082225311000
082225311000
082225311000
2B2A7BA6

Air Mani Menentukan Kesehatan Anak Anda

Sabtu, Januari 28th 2017. | Tentang Sperma

Sebuah studi terbaru mengklaim bahwa kualitas cairan mani pria yang telah membuahi sel telur wanita pasangannya, memainkan peran kunci dalam kesehatan masa depan anak-anak mereka. Selama ini mungkin kita hanya tahu bahwa cairan mani dapat menentukan mungkin atau tidaknya wanita mengalami kehamilan. Namun ternyata studi terbaru menunjukkan cairan mani juga menentukan kesehatan bayi mereka kelak.

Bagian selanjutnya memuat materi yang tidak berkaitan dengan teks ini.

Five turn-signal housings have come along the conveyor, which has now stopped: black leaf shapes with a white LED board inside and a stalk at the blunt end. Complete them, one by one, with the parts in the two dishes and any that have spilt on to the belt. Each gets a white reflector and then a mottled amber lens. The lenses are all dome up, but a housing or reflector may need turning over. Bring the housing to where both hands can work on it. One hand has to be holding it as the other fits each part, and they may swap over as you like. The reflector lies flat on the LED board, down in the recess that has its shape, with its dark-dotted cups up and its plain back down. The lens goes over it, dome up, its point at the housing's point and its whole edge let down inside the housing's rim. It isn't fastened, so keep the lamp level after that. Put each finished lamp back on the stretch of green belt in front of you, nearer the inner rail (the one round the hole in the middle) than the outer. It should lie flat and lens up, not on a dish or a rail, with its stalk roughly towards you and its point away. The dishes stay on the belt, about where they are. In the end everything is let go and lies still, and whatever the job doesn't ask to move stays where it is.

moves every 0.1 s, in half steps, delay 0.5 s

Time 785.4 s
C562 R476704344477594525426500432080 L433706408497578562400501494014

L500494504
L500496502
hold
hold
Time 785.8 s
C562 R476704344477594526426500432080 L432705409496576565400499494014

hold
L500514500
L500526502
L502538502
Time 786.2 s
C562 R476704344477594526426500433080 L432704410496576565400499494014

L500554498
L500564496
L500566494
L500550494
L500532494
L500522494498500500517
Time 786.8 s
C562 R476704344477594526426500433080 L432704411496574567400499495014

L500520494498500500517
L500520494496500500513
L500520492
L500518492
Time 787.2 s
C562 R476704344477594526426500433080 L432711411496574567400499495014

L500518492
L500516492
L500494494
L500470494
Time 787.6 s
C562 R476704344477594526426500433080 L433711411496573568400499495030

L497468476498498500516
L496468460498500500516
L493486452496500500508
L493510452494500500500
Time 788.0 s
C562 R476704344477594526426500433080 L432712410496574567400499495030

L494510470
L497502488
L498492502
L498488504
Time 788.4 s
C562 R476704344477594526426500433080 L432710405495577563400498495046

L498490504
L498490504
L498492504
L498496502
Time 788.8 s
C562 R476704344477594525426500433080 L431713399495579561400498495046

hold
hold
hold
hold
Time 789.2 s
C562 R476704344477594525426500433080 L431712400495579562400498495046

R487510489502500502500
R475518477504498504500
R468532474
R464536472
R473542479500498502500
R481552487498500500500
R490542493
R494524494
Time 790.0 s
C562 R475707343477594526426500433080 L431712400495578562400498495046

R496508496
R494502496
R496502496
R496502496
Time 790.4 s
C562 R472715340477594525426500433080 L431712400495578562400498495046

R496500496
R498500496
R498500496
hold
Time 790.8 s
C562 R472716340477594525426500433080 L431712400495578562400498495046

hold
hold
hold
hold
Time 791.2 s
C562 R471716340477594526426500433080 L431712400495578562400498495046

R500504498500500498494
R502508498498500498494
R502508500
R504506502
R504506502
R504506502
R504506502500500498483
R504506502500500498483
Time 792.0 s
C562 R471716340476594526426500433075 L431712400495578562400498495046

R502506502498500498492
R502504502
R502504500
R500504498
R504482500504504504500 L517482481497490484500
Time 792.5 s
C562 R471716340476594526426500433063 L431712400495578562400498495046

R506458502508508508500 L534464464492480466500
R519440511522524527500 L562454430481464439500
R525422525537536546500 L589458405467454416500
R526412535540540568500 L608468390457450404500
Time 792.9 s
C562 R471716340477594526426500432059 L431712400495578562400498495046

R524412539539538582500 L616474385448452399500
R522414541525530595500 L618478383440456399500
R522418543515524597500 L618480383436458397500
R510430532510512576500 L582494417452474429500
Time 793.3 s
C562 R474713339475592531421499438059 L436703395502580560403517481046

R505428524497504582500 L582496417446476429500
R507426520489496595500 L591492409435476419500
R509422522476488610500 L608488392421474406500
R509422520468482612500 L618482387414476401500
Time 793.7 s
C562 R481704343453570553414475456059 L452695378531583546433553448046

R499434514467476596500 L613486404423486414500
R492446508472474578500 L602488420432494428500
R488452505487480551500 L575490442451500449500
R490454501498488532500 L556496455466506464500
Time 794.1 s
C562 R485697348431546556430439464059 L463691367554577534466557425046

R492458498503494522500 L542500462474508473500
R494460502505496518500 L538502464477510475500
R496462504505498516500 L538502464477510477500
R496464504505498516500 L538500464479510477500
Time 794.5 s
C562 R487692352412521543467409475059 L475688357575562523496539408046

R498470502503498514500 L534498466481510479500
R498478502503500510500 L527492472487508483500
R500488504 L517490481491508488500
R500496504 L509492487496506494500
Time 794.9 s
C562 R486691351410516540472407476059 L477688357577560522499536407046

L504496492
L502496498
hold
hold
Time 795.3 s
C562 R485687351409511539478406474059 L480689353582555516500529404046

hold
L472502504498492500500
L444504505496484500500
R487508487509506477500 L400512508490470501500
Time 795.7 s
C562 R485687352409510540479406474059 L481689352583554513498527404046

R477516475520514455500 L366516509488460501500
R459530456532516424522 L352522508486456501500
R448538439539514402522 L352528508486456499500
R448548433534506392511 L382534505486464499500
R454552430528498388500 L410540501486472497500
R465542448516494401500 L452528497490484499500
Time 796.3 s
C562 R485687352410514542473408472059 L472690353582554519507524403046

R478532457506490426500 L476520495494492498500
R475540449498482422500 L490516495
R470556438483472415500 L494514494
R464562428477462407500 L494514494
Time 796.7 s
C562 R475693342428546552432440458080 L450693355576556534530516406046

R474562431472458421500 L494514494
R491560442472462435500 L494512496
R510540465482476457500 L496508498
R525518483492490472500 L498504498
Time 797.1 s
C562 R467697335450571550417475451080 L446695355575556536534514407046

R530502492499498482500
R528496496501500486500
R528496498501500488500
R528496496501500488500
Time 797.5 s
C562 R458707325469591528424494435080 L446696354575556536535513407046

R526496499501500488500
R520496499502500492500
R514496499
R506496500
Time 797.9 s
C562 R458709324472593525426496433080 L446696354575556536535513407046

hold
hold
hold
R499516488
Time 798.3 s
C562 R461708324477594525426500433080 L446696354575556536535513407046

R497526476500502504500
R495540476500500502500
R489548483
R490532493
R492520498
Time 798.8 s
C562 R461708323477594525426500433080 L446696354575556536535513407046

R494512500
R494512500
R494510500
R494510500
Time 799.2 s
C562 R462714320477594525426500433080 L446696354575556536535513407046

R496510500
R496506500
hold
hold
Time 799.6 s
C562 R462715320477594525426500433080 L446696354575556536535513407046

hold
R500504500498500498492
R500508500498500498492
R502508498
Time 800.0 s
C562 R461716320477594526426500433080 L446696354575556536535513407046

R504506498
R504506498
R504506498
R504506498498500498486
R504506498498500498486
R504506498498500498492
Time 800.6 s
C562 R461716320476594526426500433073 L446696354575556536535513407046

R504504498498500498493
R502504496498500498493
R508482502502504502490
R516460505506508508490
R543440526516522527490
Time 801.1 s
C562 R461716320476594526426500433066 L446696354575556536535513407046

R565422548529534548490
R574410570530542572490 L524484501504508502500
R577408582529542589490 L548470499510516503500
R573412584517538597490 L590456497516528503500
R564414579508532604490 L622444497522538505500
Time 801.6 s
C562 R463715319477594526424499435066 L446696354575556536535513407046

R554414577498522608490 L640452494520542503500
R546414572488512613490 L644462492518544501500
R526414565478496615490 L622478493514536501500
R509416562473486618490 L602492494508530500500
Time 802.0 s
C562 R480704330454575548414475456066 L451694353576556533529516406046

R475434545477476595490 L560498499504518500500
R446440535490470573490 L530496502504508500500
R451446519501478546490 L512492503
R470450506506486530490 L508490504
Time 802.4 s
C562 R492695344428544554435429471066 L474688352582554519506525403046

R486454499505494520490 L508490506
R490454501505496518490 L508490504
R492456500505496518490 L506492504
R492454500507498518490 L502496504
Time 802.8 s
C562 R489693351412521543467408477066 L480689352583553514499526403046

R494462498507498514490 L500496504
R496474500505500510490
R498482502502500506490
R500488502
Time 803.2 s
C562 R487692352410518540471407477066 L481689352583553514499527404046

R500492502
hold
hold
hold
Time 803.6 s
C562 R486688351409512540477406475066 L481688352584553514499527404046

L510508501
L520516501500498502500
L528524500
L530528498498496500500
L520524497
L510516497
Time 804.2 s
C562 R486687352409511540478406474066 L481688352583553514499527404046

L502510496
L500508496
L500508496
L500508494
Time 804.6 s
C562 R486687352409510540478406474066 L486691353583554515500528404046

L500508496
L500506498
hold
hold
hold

Menurut University of Adelaide, South Australia, menyatakan, para peneliti telah menemukan bahwa cairan mani (bukan hanya sperma) mempengaruhi berbagai tahap perkembangan dari keturunannya, khususnya anak putra.


Anak yang dibuahi dari sperma tidak sehat, kemungkinan besar akan mengalami perkembangan abnormal. Anak-anak tersebut lebih mungkin untuk terkena obesitas, diabetes, dan kondisi kesehatan metabolik lainnya di masa depan.


Dalam studi laboratorium, para peneliti di Universitas Robinson Institute telah mempelajari interaksi kompleks antara jaringan mani pria (cairan reproduksi) dan cairan reproduksi wanita.


Hasil terbaru yang diterbitkan dalam Prosiding National Academy of Sciences (PNAS), menyatakan bahwa mereka telah melacak sebagian besar pria dengan obesitas, setelah diteliti ternyata cairan mani ayahnya saat pembuahan berkontribusi terhadap kondisi mereka saat ini.


Tapi sekarang kita mulai memahami sinyal yang sangat kompleks dan informasi yang dikirimkan oleh cairan mani, dan ternyata jaringan cairan mani dan jaringan reproduksi wanita berinteraksi dalam cara yang mengejutkan, kata Sarah robertson, pemimpin penelitian dan Direktur Institut Robinson. “Kami telah menemukan bahwa itu bukan hanya sperma, tetapi seluruh komposisi cairan mani yang memiliki peran penting dalam membangun kesehatan keturunannya masa depan, dan ini terlihat terutama anak laki-laki”, katanya.


Jika cairan mani memiliki kualitas yang buruk, maka akan mempengaruhi kemampuan sistem reproduksi wanita untuk mendukung embrio. Jika embrio berhasil bertahan hidup meskipun cairan mani berkualitas buruk, metabolisme janin yang dihasilkan akan diubah secara permanen, sehingga lebih mungkin untuk mengembangkan sindrom gangguan metabolik termasuk obesitas, tekanan darah tinggi dan intoleransi glukosa pada bayi setelah dilahirkan, tambah Sarah.


Studi ini menunjukkan bahwa air mani mengandung sinyal yang memicu produksi protein dalam saluran reproduksi wanita. Keseimbangan antara protein yang menyebabkan kelangsungan hidup embrio dan yang menyebabkan kematian embrio berubah sesuai dengan sinyal yan dikirim dalam cairan mani.


Robertson mengatakan, pemahaman baru tentang peran cairan mani dapat menyebabkan nasihat yang lebih baik dan pilihan pilihan pengobatan terbaik untuk pasangan infertil.